Шрифт:
Интервал:
Закладка:
Затем молодому Пушкину предстояло еще освоиться с тем миром понятий, который составлял, так сказать, ежедневный умственный оборот столицы. Мир этот не был очень обширен и глубок в то время, потому что весь заключался в границах тогдашнего «большого света». Большой свет сделался, таким образом, представителем русского образования не только перед Европой, но и перед всеми другими классами общества, уступавшими ему, без возражения, роль дельного ответчика за умственные силы и развитие страны. О существовании народной культуры тогда еще и помина не было: кабинетные труды наших ученых и специалистов не вызывали почти никакого внимания: «большой свет» становился сам собою как бы хранителем просвещения на Руси и лучшим доказательством его действительного существования в нашем отечестве. Этот представитель отечественного развития имел опять настолько единства, насколько имеет его калейдоскоп, слагающий различные узоры при всяком сотрясении. Обрывки разнохарактерных учений и направлений, сталкивавшихся в обществе между собою, давали ему своего рода живописность, которую можно было, по ошибке, принять за многосторонность развития, как это и делали современники. Вот почему довольно любопытно вспомнить теперь, по прошествии 50-ти лет с лишком, о характере идей и представлений, обращавшихся тогда в «большом свете» и составлявших умственное питание как Пушкина, так и вообще людей, которые находились в его положении — положении человека, начинающего долгий путь самообразования.

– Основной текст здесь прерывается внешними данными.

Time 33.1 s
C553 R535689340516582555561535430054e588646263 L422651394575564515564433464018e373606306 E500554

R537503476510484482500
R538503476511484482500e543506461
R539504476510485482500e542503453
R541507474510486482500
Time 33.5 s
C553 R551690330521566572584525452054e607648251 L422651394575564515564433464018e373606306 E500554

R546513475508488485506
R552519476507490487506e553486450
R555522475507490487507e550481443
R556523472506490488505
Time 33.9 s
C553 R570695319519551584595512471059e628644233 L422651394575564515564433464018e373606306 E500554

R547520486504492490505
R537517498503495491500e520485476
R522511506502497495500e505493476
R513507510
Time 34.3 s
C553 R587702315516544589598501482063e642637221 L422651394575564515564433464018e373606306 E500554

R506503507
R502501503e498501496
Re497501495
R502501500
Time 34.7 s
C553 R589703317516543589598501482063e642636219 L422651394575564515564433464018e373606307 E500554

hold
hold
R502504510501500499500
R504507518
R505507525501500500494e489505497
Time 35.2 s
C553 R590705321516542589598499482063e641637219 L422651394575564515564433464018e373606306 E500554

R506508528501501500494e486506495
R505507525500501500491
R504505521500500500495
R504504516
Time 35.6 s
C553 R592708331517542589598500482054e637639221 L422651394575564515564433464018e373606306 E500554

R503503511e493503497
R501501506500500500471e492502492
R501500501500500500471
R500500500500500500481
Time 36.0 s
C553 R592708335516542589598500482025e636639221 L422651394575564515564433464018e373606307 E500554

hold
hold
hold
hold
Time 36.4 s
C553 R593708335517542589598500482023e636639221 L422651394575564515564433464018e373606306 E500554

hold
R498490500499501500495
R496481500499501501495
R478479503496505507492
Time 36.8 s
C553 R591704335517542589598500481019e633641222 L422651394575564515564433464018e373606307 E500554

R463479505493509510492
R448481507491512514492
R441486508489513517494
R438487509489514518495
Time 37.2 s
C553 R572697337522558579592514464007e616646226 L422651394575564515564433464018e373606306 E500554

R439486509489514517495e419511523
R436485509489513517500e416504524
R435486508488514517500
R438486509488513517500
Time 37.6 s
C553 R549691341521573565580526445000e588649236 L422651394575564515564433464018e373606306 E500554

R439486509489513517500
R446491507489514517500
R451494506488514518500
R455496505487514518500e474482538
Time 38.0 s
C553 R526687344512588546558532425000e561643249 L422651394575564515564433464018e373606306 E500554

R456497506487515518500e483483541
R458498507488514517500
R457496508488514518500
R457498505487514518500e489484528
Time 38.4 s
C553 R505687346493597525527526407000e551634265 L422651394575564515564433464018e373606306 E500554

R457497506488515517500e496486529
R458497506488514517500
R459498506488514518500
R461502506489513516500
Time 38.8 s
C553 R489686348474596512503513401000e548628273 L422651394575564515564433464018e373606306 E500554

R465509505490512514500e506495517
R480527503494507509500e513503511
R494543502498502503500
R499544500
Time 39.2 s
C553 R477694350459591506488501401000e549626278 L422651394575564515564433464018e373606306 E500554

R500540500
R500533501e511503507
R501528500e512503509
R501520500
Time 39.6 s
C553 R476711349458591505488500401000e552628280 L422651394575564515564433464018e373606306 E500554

Царство блестящего дилетантизма по всем предметам и вопросам, выдвинутым вперед европейскою жизнью, никогда уже потом не достигало у нас до таких обширных размеров, какими оно могло похвастать в промежуток времени от 1815 по 1825 год. Оно кончилось, как известно, внезапной катастрофой, которая, обрушилась на него, унесла не только его сподвижников, но и все их толки, оставив общество и людей с пустыми, так сказать, руками. Конечно, были достаточные причины для такого скорого и бесследного падения. Что бы ни говорили современники эпохи о повсеместном изучении политических наук, о занятиях Смитом, Бентамом, Филанжиери и проч., но способ занятия ими вполне был «светский» и никакого испытания выдержать не мог.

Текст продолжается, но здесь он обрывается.